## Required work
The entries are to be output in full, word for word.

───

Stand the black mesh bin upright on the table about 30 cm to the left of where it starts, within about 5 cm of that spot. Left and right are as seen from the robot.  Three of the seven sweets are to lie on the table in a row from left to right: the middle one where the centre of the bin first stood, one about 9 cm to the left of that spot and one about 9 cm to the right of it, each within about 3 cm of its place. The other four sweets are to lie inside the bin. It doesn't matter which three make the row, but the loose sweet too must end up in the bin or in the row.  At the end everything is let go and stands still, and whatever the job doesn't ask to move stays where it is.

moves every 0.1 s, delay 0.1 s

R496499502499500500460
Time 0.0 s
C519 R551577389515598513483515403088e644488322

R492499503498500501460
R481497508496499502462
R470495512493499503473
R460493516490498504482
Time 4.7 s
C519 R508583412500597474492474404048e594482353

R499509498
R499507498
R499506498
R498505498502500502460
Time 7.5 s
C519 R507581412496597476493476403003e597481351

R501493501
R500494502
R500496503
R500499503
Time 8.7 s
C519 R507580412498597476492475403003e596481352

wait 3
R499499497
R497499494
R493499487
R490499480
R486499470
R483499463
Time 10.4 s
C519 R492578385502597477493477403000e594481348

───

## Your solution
Stand the black mesh bin upright on the table about 30 cm to the left of where it starts, within about 5 cm of that spot. Left and right are as seen from the robot.  Three of the seven sweets are to lie on the table in a row from left to right: the middle one where the centre of the bin first stood, one about 9 cm to the left of that spot and one about 9 cm to the right of it, each within about 3 cm of its place. The other four sweets are to lie inside the bin. It doesn't matter which three make the row, but the loose sweet too must end up in the bin or in the row.  At the end everything is let go and stands still, and whatever the job doesn't ask to move stays where it is.

moves every 0.1 s, delay 0.1 s

R496499502499500500460
Time 0.0 s
C519 R551577389515598513483515403088e644488322

R492499503498500501460
R481497508496499502462
R470495512493499503473
R460493516490498504482
Time 4.7 s
C519 R508583412500597474492474404048e594482353

R499509498
R499507498
R499506498
R498505498502500502460
Time 7.5 s
C519 R507581412496597476493476403003e597481351

R501493501
R500494502
R500496503
R500499503
Time 8.7 s
C519 R507580412498597476492475403003e596481352

wait 3
R499499497
R497499494
R493499487
R490499480
R486499470
R483499463
Time 10.4 s
C519 R492578385502597477493477403000e594481348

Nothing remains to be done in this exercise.